Try using alternative subpatterns to make a pattern that matches (9) a string which does not contain just one digit. Here, again, is the syntax you might need. And here is the answer: (page bottom)

There is no not operator in the syntax, instead the answer uses two alternatives. The first alternative matches a string with no digits, the second matches any string containing at least two digits.

Subpattern References

The last major part of the syntax to cover is subpattern references. Any substring, "s1" through "sN", matched by a parenthesized subpattern, '(p1)' through '(pN)' in any one pattern, can be referenced to by using '\1' through '\N' where each subpattern is numbered in order from left to right as they are stated in the pattern. Matching '([chm])(at)' to "cat" for example, we could use the reference '\1' to refer to "c" and '\2' to refer to "at".

The entire pattern can always be matched by '\0'.

Notice here that we are referring to the string matched by that subpattern rather than the subpattern itself. A reference to the subpattern '(abc)' would of course yield 'abc' whereas a reference to the subpattern '(\d)' would only match whatever digit was matched by the original subpattern.

As an example consider matching a string containing a quote by using the pattern '.*(['"]).*\1.*' (anything followed by a single or double quote followed by anything followed by a reference followed by anything). This may look confusing but the only thing you really need to notice is that the reference will match the same type of quote which was matched by the subpattern.

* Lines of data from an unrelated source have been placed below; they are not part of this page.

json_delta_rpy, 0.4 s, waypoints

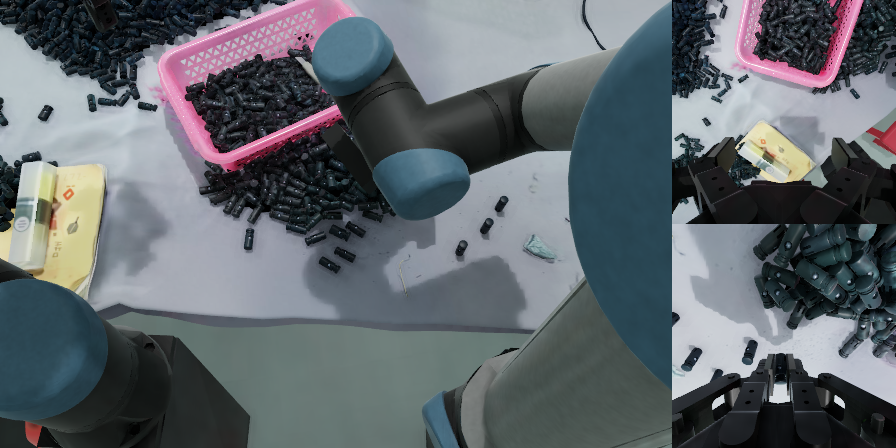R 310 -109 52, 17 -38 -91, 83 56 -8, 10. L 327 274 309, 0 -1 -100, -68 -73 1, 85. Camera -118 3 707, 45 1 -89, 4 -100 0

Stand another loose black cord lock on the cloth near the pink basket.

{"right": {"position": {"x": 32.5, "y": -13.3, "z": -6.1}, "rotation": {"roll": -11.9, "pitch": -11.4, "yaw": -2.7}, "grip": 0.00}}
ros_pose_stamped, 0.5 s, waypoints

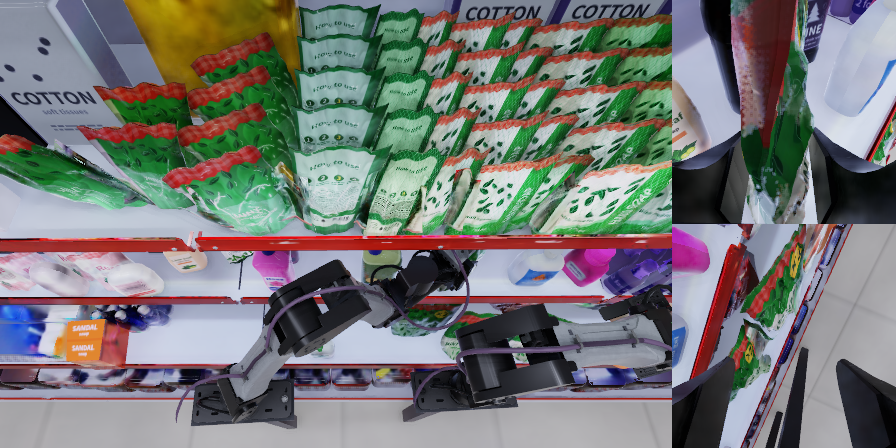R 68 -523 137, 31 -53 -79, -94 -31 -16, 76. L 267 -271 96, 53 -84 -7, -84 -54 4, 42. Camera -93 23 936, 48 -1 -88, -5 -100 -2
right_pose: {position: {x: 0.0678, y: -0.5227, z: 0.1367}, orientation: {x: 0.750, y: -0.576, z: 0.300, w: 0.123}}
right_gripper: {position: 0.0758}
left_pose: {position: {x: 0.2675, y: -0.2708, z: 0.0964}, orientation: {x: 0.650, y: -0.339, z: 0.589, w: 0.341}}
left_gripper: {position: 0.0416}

In other words, this pattern would match both the string He said "hello" with double quotes and He said 'hello' with single quotes. I have purposefully not quoted the two strings here to avoid confusion.

As I will show you later in Design Studio, subpatterns can also be referred to in certain expressions outside of patterns. This is useful when extracting certain parts of a matched string. Taking our quotes example we could add parentheses around the subpattern enclosed by quotes '.*(['"])(.*)\1.*'. Now we are able to extract the quote in Design Studio.

Here is another problem. Try using subpattern references to match (10) four of the same digit (11) a string where at least two characters are the same. … The answers are given (at the bottom of the page) here.

Fewer Repetitions

When using subpattern references it is handy to know the following. By default, the repetition pattern operators (*, +, {...}) will match as many repetitions of the preceding pattern as possible. You can put a "?" after a repetition operator to instead make it match as few repetitions as possible.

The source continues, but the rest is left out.